Here’s our third week of Brighton Festival and Fringe coverage. With The Great Escape in town (see our reviews here) a continued onslaught of Festival and Fringe shows and the weather finally clearing up enough to make full days of beach and Spiegeltent boozing a reality, it’s been a blast.

Guy Wah
Sweet Waterfront 2, Weds 17th
“I went to London, it was shit!” sings Guy Wah bouncily during a one-hour comic monologue about the banality of ‘professionalism’ in modern working life. Subtle it is not. Wah has his work cut out in a tiny room of very obviously shy people, and he keeps the energy up as best he can. It’s a solid, well-plotted show, demonstrating through observational anecdotes drawn from personal experience that the truth is indeed stranger than fiction. It’s amusing enough, yet this is a show that provides wry smiles only – no belly laughs or killer lines. The lack of any improvisation or audience banter makes us feel at times like we’re watching a lecture, complete with sound clips and slides. The room doesn’t help. Sweet Waterfront is a small windowless function room in Jury’s Inn which underscores the vibe of a corporate training session. Wah can’t win, we feel, and it’s a shame because this is a show with potential. In a better room with a livelier crowd it might have all been very different. (PF)

No Dogs, No Indians
The Spire, Weds 17th
Firstly, a well-deserved shout out to The Spire. If you haven’t been here before, you really should. It’s an old church with an exceptional atmosphere; haunting and refined, with great acoustics. No Dog, No Indians was part of the Brighton Festival, and was a world-premier for Siddhartha Bose’s new play, which celebrated seventy years of Indian independence.
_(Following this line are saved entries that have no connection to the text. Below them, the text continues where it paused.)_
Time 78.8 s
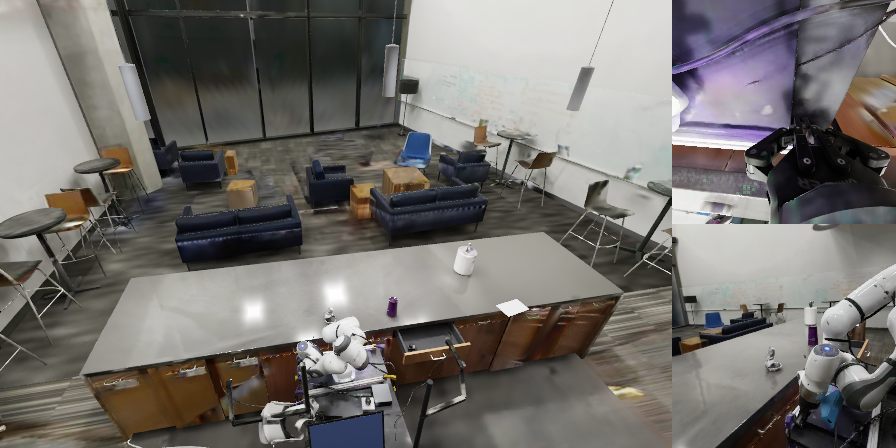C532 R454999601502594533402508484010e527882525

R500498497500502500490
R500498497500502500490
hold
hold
Telling three thoughtful stories from different generations, this play had the makings of a classic, but unfortunately, at over three hours including the interval, was too long and meandering to maintain the audience’s attention. There were themes of family, history and fate, drawn together by some entertaining if not overly personable characters, and the set, lighting and acting are good, but there’s an overall lack of purpose to this production. (JMM)

La Llorona
Preston Manor, Weds 17th
This is fantabulous theatre with a stash of treasures at every step. Upfront in this epic is Mexico’s most haunting myth, La Llorona, the weeping indigenous woman who drowned her children. The narrator hints that Spanish conquistadors or collaborators may have spun the story. So the play starts with shamans and rituals. This tale weaves in Rosita, a cipher for a modern-day Llorona, who migrates to Texas in search of work. She must leave her child with the extended family in Mexico. But US life is brutal. Pretty soon she feels like a slave. We shift into a magic realist world through netting and jaw-dropping puppetry. Projected images summon monarch butterflies migrating to the USA, brash urban Texas or a coven of crows. This site-specific work is inspirational in choosing Preston Manor, where wooden beams and stone evoke the Mexican colonial house. Musicians accentuate the mood from acoustic guitar to frantic percussion. La Llorona is a work of exceptional ambition, still under development. At times there may be too many words. But it must scoop the Golden Sun award for imaginative leaps in every theatrical department. (MA)

Virgin Territory
ONCA, Thurs 18th
Moments of intrigue meet moments of cringe in ‘Virgin Territory’, a frustratingly uneven piece of video art by Vincent Dance Theatre ruminating on the potential dangers of the online world. An unshaven male ‘online predator’ appears behind chicken wire, snarling and miming to dog barks. Later he reappears dressed in a blonde wig (his online ‘disguise’, we guess), dancing frenetically. Such imagery feels forced and clunky, which is a shame as other parts of the piece manage to be vital and engaging. We find ourselves instantly gripped by the tale of ‘Sweetie’ the CGI honey trap character who ensnared an avalanche of online paedophiles. We are utterly humbled by the testimony of the rape victim, so measured, dignified and calm. Some of the dance imagery is great too; there’s a brilliant sequence about body image, funny and surreal, in which players dance with balloon boobs, bums and biceps stuffed into their garments. At 45 minutes long, we just feel this piece lacks a brutal edit. (PF)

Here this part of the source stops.